4 Ingredient Strawberry Blender Ice Cream

4 Ingredient Strawberry Blender Ice Cream

Mind you, you can make this in a food processor as well, the trick here is making it fast and freezing it immediately. This can be made dairy or non-dairy, depending if you make it with cream or non dairy whipped topping (unwhipped). It’s a cool and lovely end to a meal, I especially like to serve it after a heavier meat meal to lighten things up. If you have frozen strawberries, great or you can use any other frozen fruit or prepare cut up fruit and freeze it, all works. Just taste your fruit to adjust how much sugar needs to be added.

So gather your ingredients

gather your ingredients
gather your ingredients

and take out your blender or food processor and place the whipped topping in first, then the strawberries, vanilla (or vanilla sugar) and the sugar (which you adjust to taste).

putting the ingredients in the blender
putting the ingredients in the blender

Blend together just till a nice frozen mass forms, making sure the strawberries are ground up nicely and it turns a pretty pink. If it’s a bit loose, that’s fine, as below:

blended but a little loose
blended but a little loose

Taste the mixture to make sure it’s sweet enough for you and scrape out and place in a freezer container. Freeze at least an hour or till firm. If you wish to serve in slices, line a loaf pan with parchment paper and scrape into that, patting down and covering well and freeze firm. Cool, delicious and so easy.

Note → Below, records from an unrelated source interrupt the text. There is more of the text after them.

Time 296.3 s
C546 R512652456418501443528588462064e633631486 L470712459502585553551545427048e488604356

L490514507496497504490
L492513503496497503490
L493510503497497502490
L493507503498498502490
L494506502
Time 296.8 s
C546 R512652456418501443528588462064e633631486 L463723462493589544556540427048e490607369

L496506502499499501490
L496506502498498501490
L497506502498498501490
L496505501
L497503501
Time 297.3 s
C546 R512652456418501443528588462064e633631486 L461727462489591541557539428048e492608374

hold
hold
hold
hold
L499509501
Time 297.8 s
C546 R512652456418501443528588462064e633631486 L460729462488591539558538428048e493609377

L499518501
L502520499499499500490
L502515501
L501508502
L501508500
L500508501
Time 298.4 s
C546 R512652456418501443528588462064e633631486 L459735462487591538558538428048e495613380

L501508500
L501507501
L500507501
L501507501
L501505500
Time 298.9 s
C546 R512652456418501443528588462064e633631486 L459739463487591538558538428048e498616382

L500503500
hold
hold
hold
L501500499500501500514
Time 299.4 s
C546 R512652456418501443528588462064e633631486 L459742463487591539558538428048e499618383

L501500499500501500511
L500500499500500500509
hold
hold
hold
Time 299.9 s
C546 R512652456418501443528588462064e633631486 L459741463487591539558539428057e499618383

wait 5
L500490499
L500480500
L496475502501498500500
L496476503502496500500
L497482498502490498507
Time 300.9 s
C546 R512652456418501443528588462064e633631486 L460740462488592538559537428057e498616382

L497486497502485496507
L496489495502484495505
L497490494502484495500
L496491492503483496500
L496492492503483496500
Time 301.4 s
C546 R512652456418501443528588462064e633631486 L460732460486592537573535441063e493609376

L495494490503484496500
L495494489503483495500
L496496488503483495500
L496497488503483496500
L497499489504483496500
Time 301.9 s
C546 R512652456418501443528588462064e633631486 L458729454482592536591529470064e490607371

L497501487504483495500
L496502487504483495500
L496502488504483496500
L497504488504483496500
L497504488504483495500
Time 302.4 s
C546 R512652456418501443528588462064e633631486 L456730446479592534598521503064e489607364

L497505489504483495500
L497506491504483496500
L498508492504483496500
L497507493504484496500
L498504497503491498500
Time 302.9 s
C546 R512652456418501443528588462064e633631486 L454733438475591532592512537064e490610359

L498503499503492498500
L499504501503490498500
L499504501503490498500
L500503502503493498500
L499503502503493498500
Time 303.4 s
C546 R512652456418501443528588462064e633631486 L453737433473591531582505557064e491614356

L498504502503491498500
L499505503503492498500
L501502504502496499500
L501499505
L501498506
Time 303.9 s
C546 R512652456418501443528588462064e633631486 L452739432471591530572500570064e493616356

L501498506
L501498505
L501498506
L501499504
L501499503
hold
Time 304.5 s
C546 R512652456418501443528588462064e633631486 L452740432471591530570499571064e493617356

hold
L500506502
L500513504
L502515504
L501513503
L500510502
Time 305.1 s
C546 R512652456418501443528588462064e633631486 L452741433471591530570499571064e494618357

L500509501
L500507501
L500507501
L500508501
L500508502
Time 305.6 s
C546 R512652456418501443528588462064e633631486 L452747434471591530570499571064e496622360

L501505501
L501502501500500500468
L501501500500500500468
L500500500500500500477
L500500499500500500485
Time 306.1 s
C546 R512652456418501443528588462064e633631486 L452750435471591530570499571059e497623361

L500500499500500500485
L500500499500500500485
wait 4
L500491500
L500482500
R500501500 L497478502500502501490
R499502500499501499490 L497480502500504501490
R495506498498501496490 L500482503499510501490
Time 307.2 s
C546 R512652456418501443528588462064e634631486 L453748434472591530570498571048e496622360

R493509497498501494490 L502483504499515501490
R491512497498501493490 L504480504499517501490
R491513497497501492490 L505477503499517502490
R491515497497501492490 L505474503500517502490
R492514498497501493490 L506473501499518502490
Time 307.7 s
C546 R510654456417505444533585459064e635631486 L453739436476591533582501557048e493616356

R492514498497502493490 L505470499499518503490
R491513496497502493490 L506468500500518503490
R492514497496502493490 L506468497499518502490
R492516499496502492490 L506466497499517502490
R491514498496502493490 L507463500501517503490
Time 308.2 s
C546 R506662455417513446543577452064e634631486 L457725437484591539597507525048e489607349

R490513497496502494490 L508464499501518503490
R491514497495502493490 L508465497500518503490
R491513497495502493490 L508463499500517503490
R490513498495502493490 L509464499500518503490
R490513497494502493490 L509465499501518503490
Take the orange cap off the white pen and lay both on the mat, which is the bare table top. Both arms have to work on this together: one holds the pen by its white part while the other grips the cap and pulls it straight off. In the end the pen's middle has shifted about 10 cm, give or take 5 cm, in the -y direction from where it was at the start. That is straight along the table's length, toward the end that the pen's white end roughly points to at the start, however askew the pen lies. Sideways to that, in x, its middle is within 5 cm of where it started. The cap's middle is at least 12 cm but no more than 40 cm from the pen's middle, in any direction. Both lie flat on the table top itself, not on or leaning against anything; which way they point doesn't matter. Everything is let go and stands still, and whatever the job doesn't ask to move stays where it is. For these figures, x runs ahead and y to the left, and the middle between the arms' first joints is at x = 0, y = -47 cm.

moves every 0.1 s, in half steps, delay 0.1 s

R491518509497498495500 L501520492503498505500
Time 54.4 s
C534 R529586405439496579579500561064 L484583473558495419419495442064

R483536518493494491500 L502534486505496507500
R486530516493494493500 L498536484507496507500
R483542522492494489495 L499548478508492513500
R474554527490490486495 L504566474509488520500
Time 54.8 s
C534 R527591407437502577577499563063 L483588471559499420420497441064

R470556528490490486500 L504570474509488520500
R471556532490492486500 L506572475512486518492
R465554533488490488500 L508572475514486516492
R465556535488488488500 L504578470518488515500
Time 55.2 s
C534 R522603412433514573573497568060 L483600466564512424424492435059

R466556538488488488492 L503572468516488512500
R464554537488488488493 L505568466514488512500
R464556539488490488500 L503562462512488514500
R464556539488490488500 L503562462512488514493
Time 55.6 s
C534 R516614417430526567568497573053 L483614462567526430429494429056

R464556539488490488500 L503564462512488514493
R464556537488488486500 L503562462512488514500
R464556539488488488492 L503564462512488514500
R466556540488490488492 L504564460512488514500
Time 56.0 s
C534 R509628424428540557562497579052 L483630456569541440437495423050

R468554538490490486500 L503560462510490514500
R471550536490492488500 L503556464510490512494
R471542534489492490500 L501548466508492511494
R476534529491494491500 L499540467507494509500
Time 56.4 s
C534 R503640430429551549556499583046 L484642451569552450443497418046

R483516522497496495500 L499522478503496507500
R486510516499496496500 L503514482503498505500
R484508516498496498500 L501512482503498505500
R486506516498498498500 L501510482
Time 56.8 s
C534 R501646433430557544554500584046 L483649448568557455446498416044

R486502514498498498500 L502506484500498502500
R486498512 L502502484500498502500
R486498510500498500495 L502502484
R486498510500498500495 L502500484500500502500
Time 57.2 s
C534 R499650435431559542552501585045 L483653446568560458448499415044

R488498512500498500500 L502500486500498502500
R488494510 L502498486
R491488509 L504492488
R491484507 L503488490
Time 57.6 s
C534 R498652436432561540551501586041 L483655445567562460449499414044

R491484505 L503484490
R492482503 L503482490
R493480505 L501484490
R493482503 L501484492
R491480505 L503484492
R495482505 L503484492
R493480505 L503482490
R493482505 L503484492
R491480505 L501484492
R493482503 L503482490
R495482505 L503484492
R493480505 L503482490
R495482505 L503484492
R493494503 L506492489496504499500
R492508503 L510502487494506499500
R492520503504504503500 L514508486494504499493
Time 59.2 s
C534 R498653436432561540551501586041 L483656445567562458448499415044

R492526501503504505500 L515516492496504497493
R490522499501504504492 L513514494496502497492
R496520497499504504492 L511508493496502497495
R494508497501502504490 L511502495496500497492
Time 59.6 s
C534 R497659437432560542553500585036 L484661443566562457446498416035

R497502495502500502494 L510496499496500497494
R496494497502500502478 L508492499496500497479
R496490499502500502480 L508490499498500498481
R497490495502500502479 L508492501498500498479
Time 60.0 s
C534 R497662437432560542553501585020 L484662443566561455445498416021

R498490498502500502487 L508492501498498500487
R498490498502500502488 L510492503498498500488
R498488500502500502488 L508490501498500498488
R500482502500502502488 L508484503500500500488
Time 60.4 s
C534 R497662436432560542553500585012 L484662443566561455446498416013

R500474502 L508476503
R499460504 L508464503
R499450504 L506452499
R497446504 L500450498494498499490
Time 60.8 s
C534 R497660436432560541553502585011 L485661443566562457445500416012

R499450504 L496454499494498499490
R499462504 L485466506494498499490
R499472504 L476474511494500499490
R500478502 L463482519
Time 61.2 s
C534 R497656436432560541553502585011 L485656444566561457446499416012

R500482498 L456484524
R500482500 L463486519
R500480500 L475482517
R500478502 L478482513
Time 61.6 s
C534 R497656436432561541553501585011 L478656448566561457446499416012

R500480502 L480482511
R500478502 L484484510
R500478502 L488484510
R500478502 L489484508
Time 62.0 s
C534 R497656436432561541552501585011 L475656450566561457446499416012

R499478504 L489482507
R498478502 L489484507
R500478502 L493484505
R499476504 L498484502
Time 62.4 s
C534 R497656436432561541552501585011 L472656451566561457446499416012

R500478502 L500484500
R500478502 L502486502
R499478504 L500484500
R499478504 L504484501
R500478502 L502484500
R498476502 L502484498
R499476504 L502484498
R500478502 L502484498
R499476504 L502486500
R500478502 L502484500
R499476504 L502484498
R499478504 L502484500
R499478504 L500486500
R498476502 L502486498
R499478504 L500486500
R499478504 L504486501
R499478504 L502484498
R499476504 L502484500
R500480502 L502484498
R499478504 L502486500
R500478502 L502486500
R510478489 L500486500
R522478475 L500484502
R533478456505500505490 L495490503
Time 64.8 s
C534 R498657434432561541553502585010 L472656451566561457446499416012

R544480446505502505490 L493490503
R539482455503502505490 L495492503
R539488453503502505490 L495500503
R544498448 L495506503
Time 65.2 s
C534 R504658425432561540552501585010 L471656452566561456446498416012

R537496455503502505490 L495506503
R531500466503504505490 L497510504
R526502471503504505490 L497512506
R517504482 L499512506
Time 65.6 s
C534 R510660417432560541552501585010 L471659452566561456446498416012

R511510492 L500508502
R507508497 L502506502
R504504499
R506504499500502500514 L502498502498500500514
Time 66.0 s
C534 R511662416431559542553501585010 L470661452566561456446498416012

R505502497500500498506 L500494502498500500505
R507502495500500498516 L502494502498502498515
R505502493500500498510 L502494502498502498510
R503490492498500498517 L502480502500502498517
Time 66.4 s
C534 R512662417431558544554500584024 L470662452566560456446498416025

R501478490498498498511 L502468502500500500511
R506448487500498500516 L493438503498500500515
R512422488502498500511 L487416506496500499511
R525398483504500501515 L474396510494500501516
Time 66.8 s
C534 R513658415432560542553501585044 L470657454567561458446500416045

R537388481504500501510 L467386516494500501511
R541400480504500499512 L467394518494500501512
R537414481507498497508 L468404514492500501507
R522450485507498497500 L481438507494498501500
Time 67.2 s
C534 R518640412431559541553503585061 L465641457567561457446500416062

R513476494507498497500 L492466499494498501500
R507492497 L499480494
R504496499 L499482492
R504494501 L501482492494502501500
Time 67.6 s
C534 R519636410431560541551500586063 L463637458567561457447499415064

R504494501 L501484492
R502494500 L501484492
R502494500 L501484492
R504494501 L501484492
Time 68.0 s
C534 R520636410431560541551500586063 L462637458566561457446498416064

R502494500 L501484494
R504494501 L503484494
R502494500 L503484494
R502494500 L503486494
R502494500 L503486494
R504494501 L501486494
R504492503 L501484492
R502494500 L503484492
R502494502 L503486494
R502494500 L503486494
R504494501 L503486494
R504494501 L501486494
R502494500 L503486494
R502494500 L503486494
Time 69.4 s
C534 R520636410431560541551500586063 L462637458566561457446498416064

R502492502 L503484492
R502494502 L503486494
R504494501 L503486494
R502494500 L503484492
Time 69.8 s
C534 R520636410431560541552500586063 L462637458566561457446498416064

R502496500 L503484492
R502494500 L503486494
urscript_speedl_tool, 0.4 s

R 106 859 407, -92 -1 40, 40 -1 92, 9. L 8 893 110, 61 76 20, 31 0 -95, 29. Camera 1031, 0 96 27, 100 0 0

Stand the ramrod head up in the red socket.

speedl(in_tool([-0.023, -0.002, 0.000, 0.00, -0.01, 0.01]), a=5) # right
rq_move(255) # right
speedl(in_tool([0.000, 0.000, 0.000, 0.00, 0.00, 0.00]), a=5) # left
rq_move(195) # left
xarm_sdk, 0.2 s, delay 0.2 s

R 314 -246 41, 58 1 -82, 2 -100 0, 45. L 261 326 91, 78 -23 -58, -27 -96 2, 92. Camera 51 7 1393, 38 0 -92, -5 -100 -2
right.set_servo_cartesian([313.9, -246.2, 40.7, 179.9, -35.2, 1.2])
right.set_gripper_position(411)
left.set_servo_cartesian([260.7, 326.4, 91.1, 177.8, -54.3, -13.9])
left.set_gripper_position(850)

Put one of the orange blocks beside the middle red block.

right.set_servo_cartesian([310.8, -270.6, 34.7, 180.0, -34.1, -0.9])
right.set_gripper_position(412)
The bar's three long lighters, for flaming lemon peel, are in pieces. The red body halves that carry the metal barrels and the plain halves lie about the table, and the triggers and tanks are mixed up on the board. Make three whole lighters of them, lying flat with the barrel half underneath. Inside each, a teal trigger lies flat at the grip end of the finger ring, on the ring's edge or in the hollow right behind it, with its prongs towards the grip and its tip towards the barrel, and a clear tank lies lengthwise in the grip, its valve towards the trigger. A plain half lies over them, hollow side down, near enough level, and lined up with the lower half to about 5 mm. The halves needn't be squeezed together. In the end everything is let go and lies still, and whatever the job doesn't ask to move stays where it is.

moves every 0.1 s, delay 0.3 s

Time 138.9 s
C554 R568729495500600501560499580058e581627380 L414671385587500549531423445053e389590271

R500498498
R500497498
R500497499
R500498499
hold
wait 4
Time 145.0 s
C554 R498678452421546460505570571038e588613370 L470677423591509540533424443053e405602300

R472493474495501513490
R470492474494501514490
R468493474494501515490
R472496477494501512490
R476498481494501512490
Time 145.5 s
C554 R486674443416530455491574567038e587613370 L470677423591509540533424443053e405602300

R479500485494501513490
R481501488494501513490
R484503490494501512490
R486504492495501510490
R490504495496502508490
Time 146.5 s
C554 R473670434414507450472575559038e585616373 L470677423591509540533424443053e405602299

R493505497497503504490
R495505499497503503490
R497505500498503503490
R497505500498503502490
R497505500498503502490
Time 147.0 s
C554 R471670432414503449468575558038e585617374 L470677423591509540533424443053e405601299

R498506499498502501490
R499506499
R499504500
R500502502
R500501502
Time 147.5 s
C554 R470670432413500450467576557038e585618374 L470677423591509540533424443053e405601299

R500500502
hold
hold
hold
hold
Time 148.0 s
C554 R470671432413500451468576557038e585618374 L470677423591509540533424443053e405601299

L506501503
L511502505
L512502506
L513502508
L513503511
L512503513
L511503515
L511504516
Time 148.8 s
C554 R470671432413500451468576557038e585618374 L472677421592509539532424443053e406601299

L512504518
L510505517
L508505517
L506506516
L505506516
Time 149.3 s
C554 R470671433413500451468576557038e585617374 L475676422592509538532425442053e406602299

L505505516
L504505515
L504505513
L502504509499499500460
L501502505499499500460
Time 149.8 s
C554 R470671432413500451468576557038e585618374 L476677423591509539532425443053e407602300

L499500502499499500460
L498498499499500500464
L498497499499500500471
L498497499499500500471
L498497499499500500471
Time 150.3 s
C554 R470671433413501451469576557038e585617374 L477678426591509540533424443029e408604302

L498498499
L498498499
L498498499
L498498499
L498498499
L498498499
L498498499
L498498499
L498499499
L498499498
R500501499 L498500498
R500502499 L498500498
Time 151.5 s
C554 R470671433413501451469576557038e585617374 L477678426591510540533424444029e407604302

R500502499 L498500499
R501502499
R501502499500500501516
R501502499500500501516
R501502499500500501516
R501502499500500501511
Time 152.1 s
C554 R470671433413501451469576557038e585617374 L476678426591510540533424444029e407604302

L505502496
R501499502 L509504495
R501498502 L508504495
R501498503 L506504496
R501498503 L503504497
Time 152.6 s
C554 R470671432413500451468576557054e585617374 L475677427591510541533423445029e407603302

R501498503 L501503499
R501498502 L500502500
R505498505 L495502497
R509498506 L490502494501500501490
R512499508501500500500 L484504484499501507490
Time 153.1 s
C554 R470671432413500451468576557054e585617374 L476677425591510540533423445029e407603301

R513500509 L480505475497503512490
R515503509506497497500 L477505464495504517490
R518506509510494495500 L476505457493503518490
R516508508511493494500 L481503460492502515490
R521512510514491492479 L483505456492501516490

4 Ingredient Strawberry Blender Ice Cream

2 cups frozen strawberries (other frozen cut up fruit can be used, just check for sweetness!)
1 teaspoon vanilla extract or vanilla sugar
1 carton (212 ml/about 7 ounces) unwhipped whipped topping or for dairy, cream
3 heaping tablespoons sugar (or more if you wish)

Directions:

Place the whipped topping, unwhipped, into a blender or food processor. Put strawberries, vanilla and sugar on top and pulse till a beautiful pink concoction forms, do not let get too liquidy, just till combined. Pour into a container or loaf pan which you line with parchment paper and cover tightly. Freeze at least one hour or till firm. Let stand about 10 minutes before serving.